Oh sorry. I have never used the output contact statuses. I always did my own setpoints inside ISY with longer or shorter cycled the humidifier appropriately based on the ISY setpoint. However I did sync my ISY setpoints off my ecobee stat humidity setpoints.

When I built my home many contractors stated I would never need a humidifier, based on the sealing of my construction, so I built the air handler space too tight to add one. Boy, were they wrong! If you use an HRV ventilation system in the winter climate. I used a large room humidifier and had to haul water regularly in winter months. 😪

IIRC, my ecobee 3, and ecobee 4, only ever had one extra contact output. You had to take your choice between usage setup.

Edited by larryllix
Posted
21 hours ago, larryllix said:

If you use an HRV ventilation system in the winter climate.

I've never looked too hard into using HRV systems. Air exchange is not a problem, my house leaks like a sieve. I guess the HRV would act as a dehumidifier in the winter since it's chilling the indoor air before exhausting it. It would be interesting to  put eyes on the drip line to see how much water you're removing.

The solution to my problem was to add a few programs to change the dehumidification set point to 55% and set a state variable whenever the humidity hit 60%. This forced the whole-home dehumidifier to start running, and the changed state variable triggers an Alexa routine (which was my goal all along).

Posted
2 hours ago, Hoosier Daddy said:

I've never looked too hard into using HRV systems. Air exchange is not a problem, my house leaks like a sieve. I guess the HRV would act as a dehumidifier in the winter since it's chilling the indoor air before exhausting it. It would be interesting to  put eyes on the drip line to see how much water you're removing.

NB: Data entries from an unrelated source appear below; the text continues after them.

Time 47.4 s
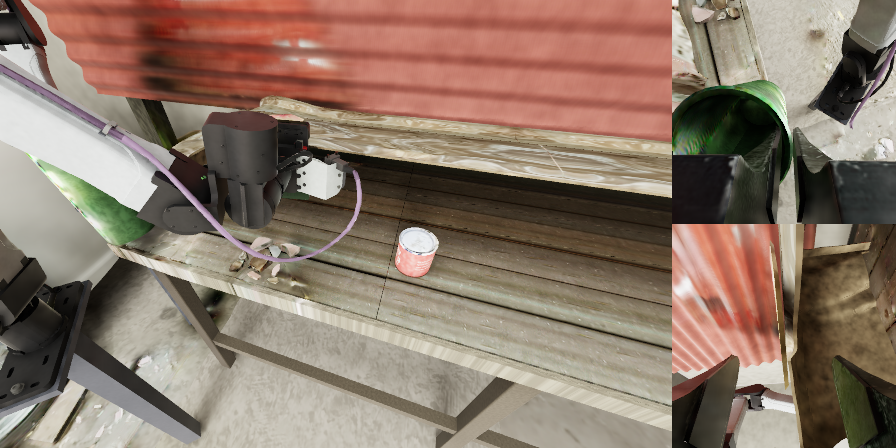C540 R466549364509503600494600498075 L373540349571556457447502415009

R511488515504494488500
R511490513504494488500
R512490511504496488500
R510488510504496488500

The solution to my problem was to add a few programs to change the dehumidification set point to 55% and set a state variable whenever the humidity hit 60%. This forced the whole-home dehumidifier to start running, and the changed state variable triggers an Alexa routine (which was my goal all along).

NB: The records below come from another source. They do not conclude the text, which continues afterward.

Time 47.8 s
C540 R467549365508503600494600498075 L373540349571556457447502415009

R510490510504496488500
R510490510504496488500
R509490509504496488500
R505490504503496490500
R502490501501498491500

It's not the exhausted air that dries out the house. It is the incoming air that does that. When ventilating my extremely damp cold cellar (over 85% rH) I discovered that rH is not the factor that matters. I would bring in hot humid summer air that was lower rH than the cold cellar Rh and the Rh would rise every time. I had to understand dew point then. After figuring out how to calculate dew point for both environments using ISY calculations (fudged it a lot) the selective ventilation would actually lower the rH of the cold cellar.

Although I could never get the rH below about 75% but I stopped the molding that was ruining things.

To meter both ends of this I used an Insteon 2441WTH stat and two  CAO wireless tags to send information into variables. The inside Tag was a backup to the Insteon stat, only. If the metered range was not reasonable or the Insteon signal was flaky the Tag would switch itself into the calcs.

The most interesting point was using rH to control the humidity. Strange how you can bring in lower rH air and it can raise the destination air rH. Lesson learned on that one.